Genau hier wird die politische Agenda der „Vorwärts-Präsenz“ erkennbar. Sie hat zunächst den Effekt, das Verhältnis zu Russland weiter unter Spannung zu setzen. Womöglich als russisch-euroatlantischen Großkonflikt auf die Spitze zu treiben, sollte es zum dauerhaften Bruch zwischen Moskau und dem Westen kommen. Es muss schließlich davon ausgegangen werden, dass Aufmarsch und Aufrüstung der NATO darauf zielen, Kriege in Europa aus einer Position der Stärke heraus androhen, notfalls führen und unbedingt gewinnen zu können. Dulce bellum inexpertis – süß scheint der Krieg den Unerfahrenen (Erasmus von Rotterdam), ließe sich dazu anmerken.

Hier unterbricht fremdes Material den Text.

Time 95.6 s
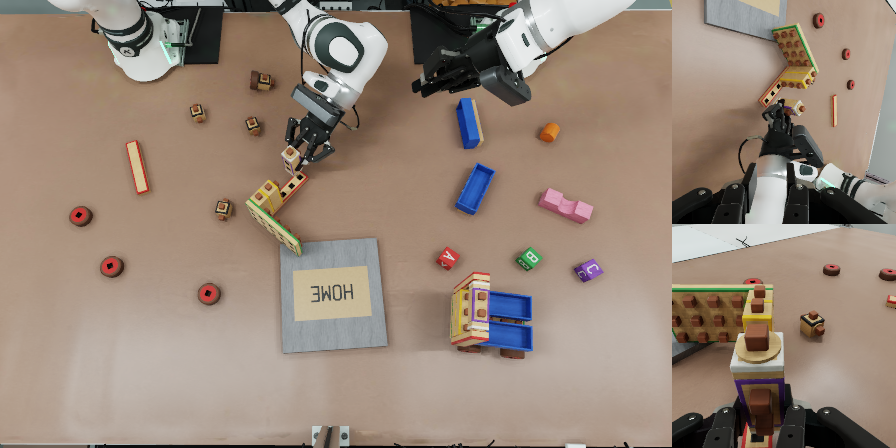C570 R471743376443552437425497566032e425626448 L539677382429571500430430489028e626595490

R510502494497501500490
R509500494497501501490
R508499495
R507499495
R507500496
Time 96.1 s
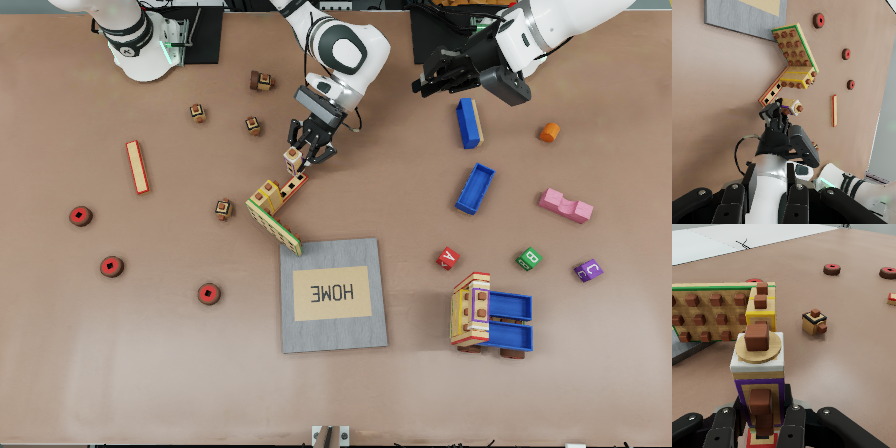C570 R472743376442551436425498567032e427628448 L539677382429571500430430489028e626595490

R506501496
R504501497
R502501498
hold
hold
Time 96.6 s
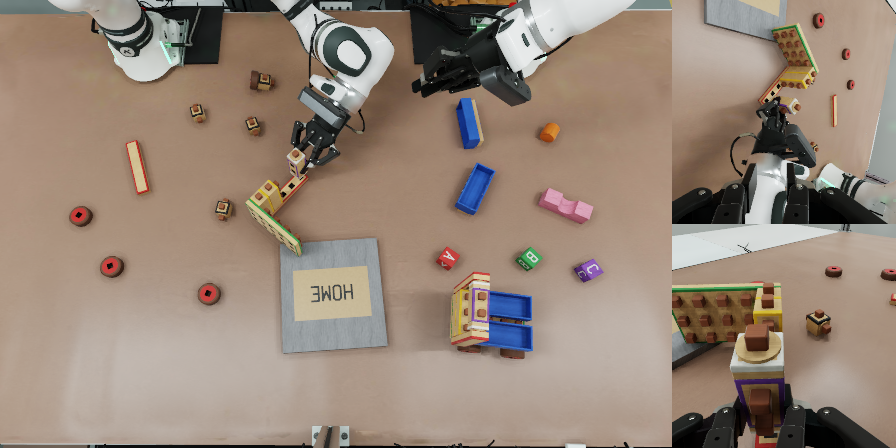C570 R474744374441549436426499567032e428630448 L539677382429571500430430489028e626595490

Denn sollte die russische Armee – und wer sonst? – für einen solchen Schlagabtausch auserkoren sein, wird sie in einen Vaterländischen Krieg ziehen, mit Verbitterung kämpfen, vielleicht unterliegen, aber der NATO nichts schenken – bis hin zur thermonuklearen Konfrontation. Was sollte Russland noch verlieren, was es nicht seit 1990 schon verloren hat? Es ist ein Punkt erreicht, an dem weitere Verluste im postsowjetischen Raum über das Schicksal einer Großmacht entscheiden. Setzt der Westen darauf, dort seinen Einfluss auszuweiten, wird Russland mehr denn je als „antiwestliche Macht“ in Erscheinung treten und seinerseits jede militärische Zurückhaltung aufgeben. Die NATO wird daraus den Schluss ziehen, dass die Ostausdehung nicht nur notwendig war, sondern es verdient hat, weiter betrieben zu werden.

Axt überm Kopf

Vor dem Warschauer Gipfel wird erneut darüber spekuliert, ob nach Montenegro auch Schweden, Finnland, Mazedonien und Georgien als Neuaufnahmen in Betracht kommen. Die Ukraine wird bereits wie ein Mitglied behandelt, ohne es zu sein. Die NATO praktiziert eine „Stabilitätspartnerschaft“, indem sie der prowestlichen Regierung in Kiew zwar nicht die Rückeroberung der Ostukraine verspricht, aber sie mit einer Bestandsgarantie versieht – von allem logistischen Beistand für die ukrainische Armee, von der Rüstungshilfe und -finanzierung wie der Entsendung von Ausbildern abgesehen. Sicher wird diese Ballung von strategischer Tatkraft Europa nicht sofort in einen Kriegstaumel reißen, aber in immer neue Vorspiele desselben verstricken. Es ist der Wille vorhanden, Russland weiter zu isolieren und so unter Druck zu setzen, dass qualitative Abstriche an seinen geostrategischen Interessen unumgänglich sind.

Um auf die deutsche Außenpolitik zurückzukommen: Sie zeigt zur „Vorwärts-Präsenz“ die gleiche Ambivalenz wie seit Jahren gegenüber westlicher Interventionspolitik. Es gab 2001 die bedingungslose Gefolgschaft beim Afghanistan-Krieg, ein Nein zur Irak-Invasion im Frühjahr 2003, militärische Abstinenz bei den NATO-Angriffen auf Libyen 2011, vorsichtige Sekundanz beim französischen Eingreifen in Mali Anfang 2013. Ein Verhalten ohne Haltung, wie es auch jetzt beim kalten Vorkrieg gegen Russland zu beobachten ist. Es kann noch so oft beteuert werden, man wolle nicht nur Abschreckung, sondern gleichfalls Dialog. Keine russische Führung kann darauf eingehen, wird gegen sie fortwährend mobilgemacht. Wer die Axt über seinem Kopf spürt, der fragt kaum: Könnte der Täter nicht doch ein lieber Freund sein, der nur so tut, als ob?